From daeef670b489e2e592ab62bdd9caa383c998e3f7 Mon Sep 17 00:00:00 2001
From: Alex Gaynor <alex.gaynor@gmail.com>
Date: Tue, 21 Jan 2025 19:31:20 -0500
Subject: [PATCH] 3des decryption

---
 src/rust/cryptography-key-parsing/src/pkcs8.rs | 13 ++++++++++---
 src/rust/cryptography-x509/src/common.rs       |  3 +++
 src/rust/cryptography-x509/src/oid.rs          |  2 ++
 3 files changed, 15 insertions(+), 3 deletions(-)
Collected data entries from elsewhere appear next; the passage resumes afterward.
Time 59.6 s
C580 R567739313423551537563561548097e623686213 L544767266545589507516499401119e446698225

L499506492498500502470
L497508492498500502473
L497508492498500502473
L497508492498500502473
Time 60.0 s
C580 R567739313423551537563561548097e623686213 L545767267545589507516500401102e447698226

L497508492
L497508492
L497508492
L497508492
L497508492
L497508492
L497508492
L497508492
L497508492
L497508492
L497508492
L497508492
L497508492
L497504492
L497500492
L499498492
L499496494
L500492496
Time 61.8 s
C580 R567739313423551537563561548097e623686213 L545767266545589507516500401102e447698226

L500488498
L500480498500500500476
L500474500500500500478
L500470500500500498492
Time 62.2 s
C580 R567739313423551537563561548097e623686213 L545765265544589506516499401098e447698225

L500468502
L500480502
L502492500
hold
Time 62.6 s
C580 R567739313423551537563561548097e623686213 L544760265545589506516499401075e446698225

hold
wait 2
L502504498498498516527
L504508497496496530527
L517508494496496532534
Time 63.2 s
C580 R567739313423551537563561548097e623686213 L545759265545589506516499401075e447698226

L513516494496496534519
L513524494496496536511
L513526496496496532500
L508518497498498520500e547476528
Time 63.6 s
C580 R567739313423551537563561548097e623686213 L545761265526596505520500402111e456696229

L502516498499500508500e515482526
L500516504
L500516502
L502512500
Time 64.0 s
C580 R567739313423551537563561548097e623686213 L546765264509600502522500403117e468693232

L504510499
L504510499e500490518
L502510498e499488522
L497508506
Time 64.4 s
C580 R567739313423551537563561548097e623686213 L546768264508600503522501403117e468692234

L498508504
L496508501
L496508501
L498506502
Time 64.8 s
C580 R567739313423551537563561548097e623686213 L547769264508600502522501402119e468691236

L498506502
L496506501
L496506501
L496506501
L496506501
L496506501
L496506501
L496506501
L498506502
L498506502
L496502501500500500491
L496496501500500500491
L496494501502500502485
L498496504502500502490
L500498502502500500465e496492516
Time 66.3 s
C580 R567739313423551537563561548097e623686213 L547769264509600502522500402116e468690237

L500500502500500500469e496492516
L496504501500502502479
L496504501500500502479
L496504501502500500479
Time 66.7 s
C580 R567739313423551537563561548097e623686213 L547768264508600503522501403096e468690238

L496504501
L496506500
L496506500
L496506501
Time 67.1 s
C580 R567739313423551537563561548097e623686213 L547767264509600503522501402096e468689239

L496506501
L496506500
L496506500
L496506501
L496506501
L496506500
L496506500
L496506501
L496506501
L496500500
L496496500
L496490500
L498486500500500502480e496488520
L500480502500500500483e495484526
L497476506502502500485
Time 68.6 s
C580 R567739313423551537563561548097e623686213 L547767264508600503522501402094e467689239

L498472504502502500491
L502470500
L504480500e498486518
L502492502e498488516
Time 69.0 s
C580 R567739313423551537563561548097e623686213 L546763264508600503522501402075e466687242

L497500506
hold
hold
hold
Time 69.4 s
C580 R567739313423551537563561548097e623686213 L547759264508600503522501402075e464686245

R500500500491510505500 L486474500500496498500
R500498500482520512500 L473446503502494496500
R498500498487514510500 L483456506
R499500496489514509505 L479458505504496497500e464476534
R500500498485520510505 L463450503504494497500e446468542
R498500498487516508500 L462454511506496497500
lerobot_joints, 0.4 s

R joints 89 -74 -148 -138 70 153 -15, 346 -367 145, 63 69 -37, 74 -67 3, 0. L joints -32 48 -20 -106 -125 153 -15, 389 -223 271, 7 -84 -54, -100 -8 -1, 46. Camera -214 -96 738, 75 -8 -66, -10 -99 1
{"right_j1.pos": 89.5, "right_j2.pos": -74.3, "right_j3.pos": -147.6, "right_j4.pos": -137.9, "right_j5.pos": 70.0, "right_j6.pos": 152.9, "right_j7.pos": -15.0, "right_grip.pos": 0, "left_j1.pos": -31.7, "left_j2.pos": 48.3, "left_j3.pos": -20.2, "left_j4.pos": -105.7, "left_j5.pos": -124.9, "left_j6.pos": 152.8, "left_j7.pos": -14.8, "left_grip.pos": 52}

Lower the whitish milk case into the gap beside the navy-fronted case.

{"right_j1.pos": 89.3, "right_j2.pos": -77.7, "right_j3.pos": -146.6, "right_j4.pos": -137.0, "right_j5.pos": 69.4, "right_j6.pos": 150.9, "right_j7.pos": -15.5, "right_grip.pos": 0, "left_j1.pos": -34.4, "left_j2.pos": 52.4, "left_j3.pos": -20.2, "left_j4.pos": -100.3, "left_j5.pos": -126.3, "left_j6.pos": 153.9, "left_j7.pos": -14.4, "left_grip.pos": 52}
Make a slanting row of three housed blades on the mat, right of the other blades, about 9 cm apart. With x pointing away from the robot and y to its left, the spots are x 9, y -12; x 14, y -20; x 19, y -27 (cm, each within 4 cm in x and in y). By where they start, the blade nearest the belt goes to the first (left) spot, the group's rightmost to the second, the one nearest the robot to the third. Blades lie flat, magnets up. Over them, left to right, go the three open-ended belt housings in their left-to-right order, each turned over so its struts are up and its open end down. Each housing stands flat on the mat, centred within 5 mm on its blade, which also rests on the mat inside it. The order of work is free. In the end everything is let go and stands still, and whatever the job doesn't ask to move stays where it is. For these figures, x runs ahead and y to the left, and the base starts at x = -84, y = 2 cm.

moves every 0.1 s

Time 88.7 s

diff --git a/src/rust/cryptography-key-parsing/src/pkcs8.rs b/src/rust/cryptography-key-parsing/src/pkcs8.rs
index ea64c9cd02c69..170eb6caddca9 100644
--- a/src/rust/cryptography-key-parsing/src/pkcs8.rs
+++ b/src/rust/cryptography-key-parsing/src/pkcs8.rs
@@ -156,8 +156,15 @@ pub fn parse_encrypted_private_key(
         }
         AlgorithmParameters::Pbes2(params) => {
             let (cipher, iv) = match params.encryption_scheme.params {
-                AlgorithmParameters::Aes128Cbc(iv) => (openssl::symm::Cipher::aes_128_cbc(), iv),
-                AlgorithmParameters::Aes256Cbc(iv) => (openssl::symm::Cipher::aes_256_cbc(), iv),
+                AlgorithmParameters::DesEde3Cbc(ref iv) => {
+                    (openssl::symm::Cipher::des_ede3_cbc(), &iv[..])
+                }
+                AlgorithmParameters::Aes128Cbc(ref iv) => {
+                    (openssl::symm::Cipher::aes_128_cbc(), &iv[..])
+                }
+                AlgorithmParameters::Aes256Cbc(ref iv) => {
+                    (openssl::symm::Cipher::aes_256_cbc(), &iv[..])
+                }
                 _ => todo!(),
             };
 
@@ -187,7 +194,7 @@ pub fn parse_encrypted_private_key(
                 _ => todo!(),
             };
 
-            openssl::symm::decrypt(cipher, &key, Some(&iv), epki.encrypted_data)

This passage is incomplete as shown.